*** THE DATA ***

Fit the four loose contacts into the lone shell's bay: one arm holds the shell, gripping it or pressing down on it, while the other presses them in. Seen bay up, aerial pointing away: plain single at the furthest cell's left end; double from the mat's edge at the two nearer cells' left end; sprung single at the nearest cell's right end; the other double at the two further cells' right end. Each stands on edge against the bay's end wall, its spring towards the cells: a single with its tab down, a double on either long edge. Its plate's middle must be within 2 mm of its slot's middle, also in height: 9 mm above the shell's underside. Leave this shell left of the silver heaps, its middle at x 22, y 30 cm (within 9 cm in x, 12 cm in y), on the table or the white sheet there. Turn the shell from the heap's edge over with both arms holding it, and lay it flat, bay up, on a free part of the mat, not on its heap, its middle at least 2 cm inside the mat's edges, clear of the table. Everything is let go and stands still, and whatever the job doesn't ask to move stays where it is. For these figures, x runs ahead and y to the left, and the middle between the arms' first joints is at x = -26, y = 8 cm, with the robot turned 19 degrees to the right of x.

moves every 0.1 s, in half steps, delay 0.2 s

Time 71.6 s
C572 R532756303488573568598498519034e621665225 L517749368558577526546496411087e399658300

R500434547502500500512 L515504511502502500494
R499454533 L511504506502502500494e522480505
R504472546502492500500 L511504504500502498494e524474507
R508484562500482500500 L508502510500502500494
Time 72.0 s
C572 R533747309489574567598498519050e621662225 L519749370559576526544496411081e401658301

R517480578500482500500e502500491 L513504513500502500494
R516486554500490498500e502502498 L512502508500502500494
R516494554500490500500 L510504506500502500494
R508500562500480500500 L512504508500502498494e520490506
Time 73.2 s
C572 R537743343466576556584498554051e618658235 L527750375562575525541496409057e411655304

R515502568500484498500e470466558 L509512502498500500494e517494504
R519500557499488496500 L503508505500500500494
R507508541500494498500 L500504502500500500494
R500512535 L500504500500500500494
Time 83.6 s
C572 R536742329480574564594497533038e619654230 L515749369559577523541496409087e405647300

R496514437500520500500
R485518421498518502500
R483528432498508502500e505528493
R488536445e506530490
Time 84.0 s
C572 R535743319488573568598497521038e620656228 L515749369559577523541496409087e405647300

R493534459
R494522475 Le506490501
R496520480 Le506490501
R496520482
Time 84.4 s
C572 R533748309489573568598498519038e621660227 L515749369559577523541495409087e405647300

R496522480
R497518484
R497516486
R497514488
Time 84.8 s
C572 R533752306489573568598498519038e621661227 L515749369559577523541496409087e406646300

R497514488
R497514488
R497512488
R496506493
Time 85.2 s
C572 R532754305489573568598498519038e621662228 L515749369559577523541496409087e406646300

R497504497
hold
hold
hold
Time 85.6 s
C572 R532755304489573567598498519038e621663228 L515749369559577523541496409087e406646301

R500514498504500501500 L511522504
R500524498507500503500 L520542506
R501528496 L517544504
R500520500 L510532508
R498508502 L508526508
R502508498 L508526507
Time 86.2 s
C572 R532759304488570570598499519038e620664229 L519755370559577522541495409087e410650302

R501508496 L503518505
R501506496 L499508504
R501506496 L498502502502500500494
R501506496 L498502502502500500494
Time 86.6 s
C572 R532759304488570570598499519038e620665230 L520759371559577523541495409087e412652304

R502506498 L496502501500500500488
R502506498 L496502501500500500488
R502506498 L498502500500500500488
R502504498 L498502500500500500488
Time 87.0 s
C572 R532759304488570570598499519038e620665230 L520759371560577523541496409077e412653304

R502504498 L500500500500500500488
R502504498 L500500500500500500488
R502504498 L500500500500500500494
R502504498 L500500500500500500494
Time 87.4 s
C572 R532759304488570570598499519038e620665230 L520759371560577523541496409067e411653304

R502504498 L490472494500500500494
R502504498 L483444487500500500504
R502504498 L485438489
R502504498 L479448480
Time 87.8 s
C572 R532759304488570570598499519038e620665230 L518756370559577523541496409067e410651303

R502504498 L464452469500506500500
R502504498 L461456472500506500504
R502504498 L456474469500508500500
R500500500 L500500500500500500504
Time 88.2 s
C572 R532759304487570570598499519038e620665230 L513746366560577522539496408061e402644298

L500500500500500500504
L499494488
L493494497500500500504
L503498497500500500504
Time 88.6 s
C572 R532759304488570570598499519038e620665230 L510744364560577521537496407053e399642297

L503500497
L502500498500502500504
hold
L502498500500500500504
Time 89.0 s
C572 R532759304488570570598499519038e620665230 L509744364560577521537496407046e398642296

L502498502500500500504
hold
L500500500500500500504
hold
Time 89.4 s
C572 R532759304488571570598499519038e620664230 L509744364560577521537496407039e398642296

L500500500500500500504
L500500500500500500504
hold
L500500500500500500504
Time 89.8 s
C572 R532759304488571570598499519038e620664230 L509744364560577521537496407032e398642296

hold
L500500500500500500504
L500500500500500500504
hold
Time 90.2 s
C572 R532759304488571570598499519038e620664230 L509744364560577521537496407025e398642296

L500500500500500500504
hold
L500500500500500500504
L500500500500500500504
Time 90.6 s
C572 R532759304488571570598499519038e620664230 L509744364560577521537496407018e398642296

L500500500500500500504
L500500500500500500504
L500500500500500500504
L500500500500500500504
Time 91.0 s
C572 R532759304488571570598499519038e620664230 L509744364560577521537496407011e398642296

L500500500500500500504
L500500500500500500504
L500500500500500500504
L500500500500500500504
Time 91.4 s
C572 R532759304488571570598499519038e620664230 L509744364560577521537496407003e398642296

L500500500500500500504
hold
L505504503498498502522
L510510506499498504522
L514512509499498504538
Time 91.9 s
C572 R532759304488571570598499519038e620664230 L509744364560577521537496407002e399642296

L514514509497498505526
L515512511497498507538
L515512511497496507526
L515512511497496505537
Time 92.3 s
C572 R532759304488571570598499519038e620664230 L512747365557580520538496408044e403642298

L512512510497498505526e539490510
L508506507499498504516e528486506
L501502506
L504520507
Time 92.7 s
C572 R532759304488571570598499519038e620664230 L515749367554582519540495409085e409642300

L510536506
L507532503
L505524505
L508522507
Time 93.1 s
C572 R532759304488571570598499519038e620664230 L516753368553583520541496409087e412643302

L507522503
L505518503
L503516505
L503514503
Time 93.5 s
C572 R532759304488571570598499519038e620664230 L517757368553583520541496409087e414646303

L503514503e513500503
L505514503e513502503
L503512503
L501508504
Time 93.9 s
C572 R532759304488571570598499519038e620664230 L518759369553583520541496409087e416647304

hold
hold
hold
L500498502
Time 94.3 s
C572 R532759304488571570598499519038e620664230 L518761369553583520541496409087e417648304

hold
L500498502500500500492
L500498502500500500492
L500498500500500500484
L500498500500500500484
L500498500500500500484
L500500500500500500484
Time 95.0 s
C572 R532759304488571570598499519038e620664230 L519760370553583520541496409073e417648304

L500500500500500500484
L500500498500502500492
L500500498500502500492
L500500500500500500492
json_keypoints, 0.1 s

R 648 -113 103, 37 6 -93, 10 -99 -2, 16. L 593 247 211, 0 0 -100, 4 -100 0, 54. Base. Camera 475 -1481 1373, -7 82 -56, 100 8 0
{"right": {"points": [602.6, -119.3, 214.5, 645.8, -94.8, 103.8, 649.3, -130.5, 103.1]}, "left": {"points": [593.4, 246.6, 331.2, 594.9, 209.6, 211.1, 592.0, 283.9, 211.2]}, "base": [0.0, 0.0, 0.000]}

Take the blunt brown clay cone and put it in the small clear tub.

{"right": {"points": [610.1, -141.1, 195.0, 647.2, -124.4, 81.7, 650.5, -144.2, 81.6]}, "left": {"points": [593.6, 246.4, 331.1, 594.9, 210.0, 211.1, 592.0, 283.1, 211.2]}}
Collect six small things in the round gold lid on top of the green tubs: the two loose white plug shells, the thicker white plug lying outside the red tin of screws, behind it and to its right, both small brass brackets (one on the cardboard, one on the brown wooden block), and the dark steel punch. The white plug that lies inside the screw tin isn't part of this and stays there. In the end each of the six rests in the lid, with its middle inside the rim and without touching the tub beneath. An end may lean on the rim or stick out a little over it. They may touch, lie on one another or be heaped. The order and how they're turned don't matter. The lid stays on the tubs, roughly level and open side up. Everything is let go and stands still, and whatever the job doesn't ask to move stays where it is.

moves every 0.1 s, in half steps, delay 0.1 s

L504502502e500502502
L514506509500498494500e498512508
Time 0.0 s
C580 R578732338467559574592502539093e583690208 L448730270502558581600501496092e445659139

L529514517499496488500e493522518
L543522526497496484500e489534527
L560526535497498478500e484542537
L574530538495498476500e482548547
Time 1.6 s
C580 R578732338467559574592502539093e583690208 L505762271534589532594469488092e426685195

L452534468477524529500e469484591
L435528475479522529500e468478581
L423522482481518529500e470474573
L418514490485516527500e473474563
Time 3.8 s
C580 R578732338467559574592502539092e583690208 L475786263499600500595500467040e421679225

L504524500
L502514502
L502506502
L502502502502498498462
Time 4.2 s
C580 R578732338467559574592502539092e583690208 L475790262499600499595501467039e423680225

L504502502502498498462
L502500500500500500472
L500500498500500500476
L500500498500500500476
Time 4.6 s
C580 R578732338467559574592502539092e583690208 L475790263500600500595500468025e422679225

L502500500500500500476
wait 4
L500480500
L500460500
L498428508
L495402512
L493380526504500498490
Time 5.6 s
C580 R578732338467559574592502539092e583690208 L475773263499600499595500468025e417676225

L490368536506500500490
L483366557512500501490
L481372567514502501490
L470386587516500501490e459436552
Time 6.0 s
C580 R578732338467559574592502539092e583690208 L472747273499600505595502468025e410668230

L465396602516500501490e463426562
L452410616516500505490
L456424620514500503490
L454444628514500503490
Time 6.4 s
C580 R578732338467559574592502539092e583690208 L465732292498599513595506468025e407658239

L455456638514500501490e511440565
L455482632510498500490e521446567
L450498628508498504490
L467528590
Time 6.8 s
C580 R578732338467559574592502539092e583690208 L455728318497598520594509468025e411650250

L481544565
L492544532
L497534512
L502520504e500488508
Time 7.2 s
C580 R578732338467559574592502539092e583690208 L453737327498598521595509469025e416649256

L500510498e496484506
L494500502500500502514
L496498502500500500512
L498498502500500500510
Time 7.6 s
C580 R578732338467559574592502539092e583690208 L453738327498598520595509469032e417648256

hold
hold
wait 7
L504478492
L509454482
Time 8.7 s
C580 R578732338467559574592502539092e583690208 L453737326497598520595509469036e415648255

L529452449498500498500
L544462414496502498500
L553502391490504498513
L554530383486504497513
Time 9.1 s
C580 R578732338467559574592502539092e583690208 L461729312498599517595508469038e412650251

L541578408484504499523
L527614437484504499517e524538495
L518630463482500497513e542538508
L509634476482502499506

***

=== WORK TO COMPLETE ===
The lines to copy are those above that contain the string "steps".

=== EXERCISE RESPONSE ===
moves every 0.1 s, in half steps, delay 0.2 s
moves every 0.1 s, in half steps, delay 0.1 s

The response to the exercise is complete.